В приемной весь пол был усыпан бланками.
— А вот мне кажется, здесь до сих пор стоит какой-то странный запах, — упрямо заявила Меган.
— Глупенькая, это журналы так пахнут. Запах у них такой, — сказала Клета и повернулась ко мне. — А что с компьютерами?
— С компьютерами все должно быть в полном порядке. Меня куда больше полы беспокоят. Мокрые. Обязательно протрите насухо, чтобы никто не поскользнулся.
Ощущение безнадежности усилилось, пока я шла по мокрым плиткам. Пройдя по коридору к своему офису, я собралась с духом, открыла дверь и переступила через порог. Моя секретарша уже была на месте и занималась уборкой.

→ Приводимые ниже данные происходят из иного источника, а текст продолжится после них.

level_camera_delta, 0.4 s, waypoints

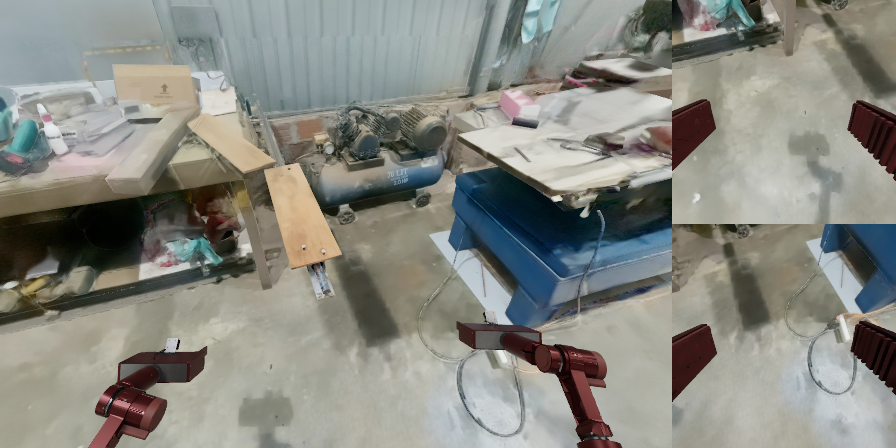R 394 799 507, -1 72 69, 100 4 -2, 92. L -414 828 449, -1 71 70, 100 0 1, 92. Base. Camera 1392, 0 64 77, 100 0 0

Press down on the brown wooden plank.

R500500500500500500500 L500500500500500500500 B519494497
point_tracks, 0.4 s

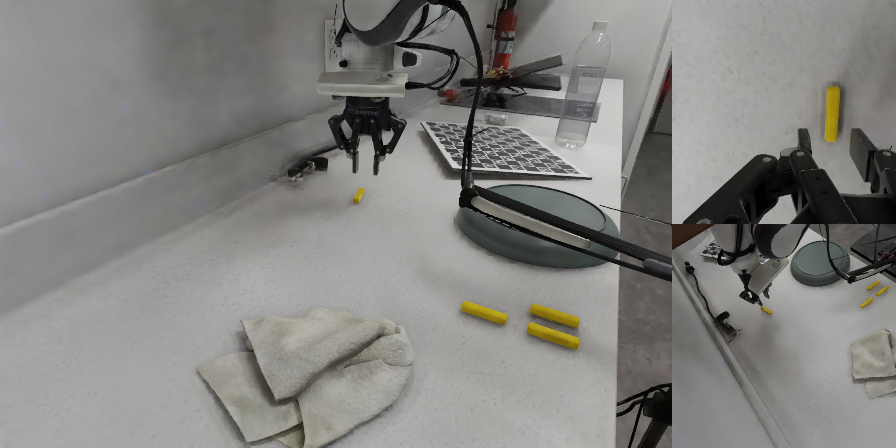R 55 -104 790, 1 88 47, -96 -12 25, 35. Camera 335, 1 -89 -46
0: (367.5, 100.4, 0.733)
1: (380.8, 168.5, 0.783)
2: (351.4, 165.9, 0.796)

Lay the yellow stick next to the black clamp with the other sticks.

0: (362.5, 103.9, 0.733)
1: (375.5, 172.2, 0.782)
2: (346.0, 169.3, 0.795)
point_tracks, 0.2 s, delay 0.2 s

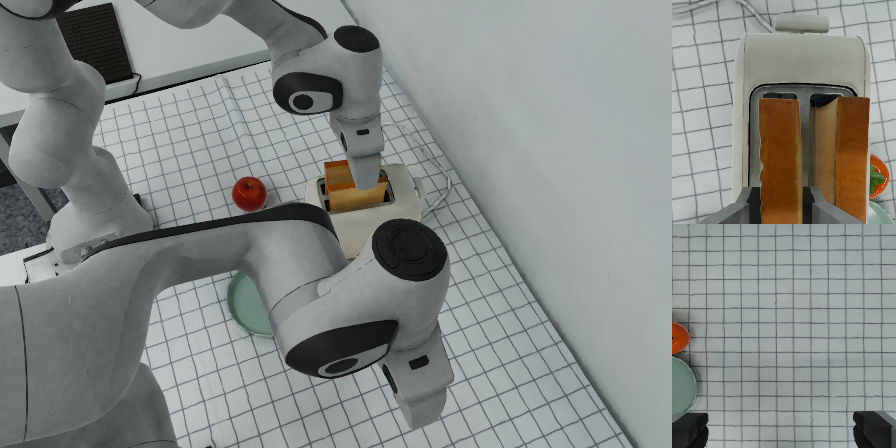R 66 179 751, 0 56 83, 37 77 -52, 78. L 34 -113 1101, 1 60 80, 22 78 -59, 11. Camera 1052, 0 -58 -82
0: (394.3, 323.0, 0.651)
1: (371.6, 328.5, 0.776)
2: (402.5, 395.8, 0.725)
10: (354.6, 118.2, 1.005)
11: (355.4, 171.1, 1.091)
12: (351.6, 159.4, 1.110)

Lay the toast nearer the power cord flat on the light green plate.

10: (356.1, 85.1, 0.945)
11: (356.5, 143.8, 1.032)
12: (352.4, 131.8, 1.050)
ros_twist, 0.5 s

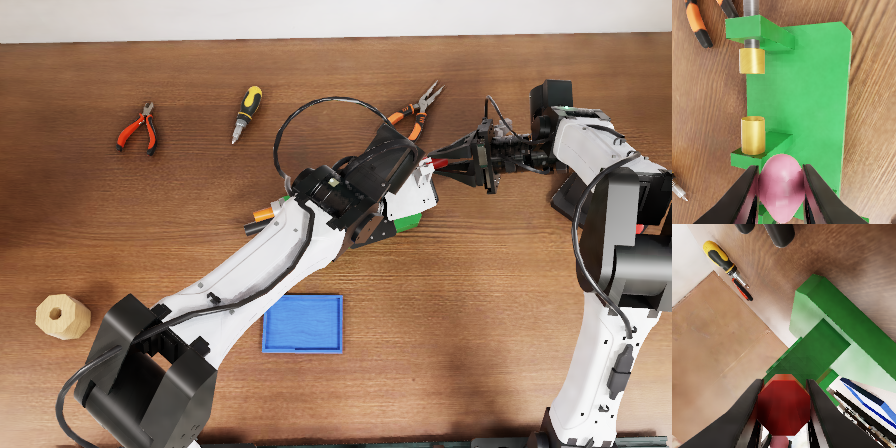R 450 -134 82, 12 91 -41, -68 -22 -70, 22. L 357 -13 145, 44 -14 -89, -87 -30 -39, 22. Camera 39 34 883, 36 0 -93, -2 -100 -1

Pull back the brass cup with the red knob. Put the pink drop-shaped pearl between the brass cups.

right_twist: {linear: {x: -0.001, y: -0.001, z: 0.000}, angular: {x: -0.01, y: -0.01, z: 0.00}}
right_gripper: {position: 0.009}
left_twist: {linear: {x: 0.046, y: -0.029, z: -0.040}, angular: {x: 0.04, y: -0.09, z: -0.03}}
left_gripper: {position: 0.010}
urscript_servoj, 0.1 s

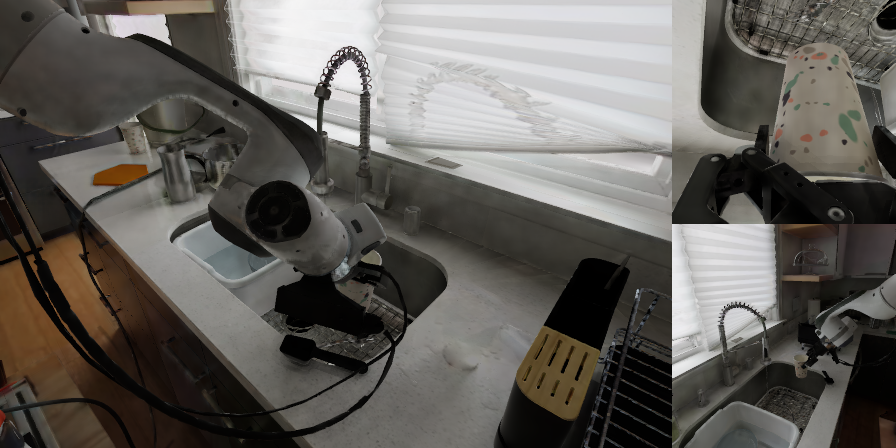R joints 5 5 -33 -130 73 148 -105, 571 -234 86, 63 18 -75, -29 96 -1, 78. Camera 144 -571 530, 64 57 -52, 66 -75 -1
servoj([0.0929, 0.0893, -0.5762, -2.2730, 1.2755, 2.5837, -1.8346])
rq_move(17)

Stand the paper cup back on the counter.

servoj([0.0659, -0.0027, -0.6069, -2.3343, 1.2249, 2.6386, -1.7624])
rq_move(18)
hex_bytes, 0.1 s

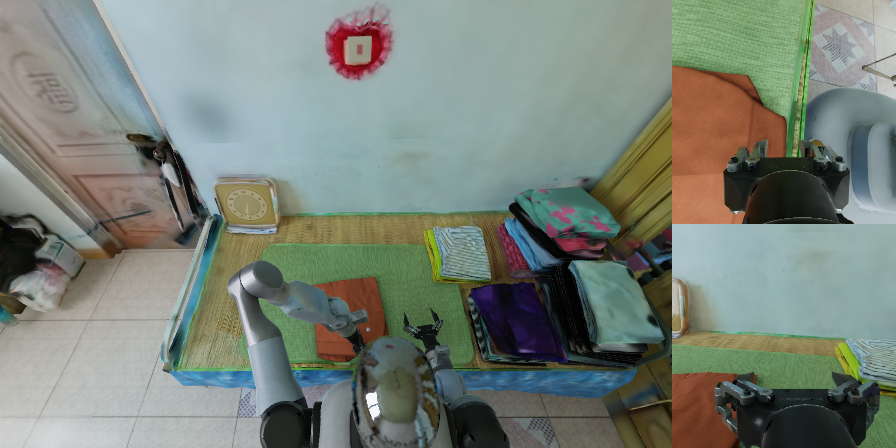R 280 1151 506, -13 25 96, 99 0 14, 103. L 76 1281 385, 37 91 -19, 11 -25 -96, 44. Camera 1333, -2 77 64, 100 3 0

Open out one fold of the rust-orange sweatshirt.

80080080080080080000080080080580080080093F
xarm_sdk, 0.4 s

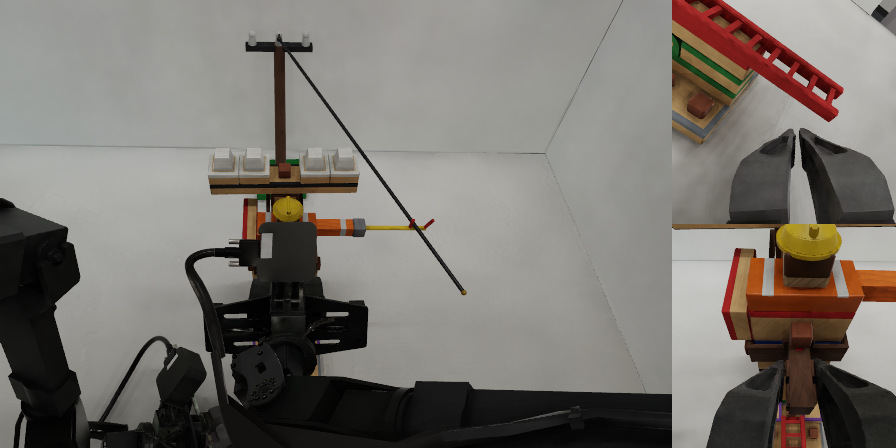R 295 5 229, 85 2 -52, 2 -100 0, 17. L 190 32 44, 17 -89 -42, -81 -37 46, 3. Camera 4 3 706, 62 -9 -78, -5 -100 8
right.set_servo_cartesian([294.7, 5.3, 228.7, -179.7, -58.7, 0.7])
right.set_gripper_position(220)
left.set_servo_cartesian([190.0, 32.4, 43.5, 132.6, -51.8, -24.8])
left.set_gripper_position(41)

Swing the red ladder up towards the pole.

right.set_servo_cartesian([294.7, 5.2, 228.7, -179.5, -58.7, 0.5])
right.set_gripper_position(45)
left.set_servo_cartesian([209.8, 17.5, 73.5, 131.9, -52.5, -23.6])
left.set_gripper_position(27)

— Ну что? Насколько все плохо?
— Ничего страшного, если не считать ваших бумаг. Все разметало. Цветы я уже поправила. — Роза, представительная женщина предпенсионного возраста, посмотрела на меня поверх очков. — Вы же сами всегда хотели, чтобы в лотках ничего не было — ну и вот…
Я огляделась. Повсюду — на полу, на книжных полках и даже на ветках фикуса — лежали, словно сорванные ветром алюминиевые листья, свидетельства о смерти и отчеты о вскрытии.
— А еще я думаю, что, если вам кажется, будто сейчас все в порядке, это еще не значит, что так оно на самом деле. По-моему, кабинет нужно проветрить, а бумаги просушить на бельевом шнурке. — Свое мнение Роза излагала, продолжая работать. Седые волосы, схваченные на затылке резинкой, слегка растрепались.
— Думаю, мы вполне обойдемся без этого. Галон, высыхая, растворяется…
— И каска ваша как лежала на полке, так и лежит.
— Не успела…
— Плохо, что у нас нет окон. — Об окнах Роза вспоминала по меньшей мере раз в неделю.
— Вообще-то, единственное, что нам нужно, это просто все собрать. А вы все — параноики. Все до единого.
— Вас раньше этим газом травили?
— Нет.
— То-то, — пробурчала Роза, складывая в стопку полотенца. — Осторожность никогда не бывает лишней.
Я села за стол, выдвинула верхний ящик стола и достала коробочку бумажных скрепок. Сердце в груди трепыхалось, и я боялась, что развалюсь прямо здесь, у себя в офисе. Секретарша, которая знала меня лучше, чем моя собственная мать, и замечала малейшую перемену в моем настроении, какое-то время работала молча, но в конце концов не выдержала.
— Доктор Скарпетта, отправляйтесь-ка вы домой. Я здесь и сама приберусь.
— Мы сделаем это вместе, — упрямо ответила я.
— Невероятно. Чтобы охранник совершил такую глупость…
— Какой охранник?
— Тот, что включил сигнализацию. Ему, видите ли, показалось, что наверху какая-то радиация. — Роза подняла с пола свидетельство о смерти и двумя скрепками прицепила его к протянутому через комнату шнуру.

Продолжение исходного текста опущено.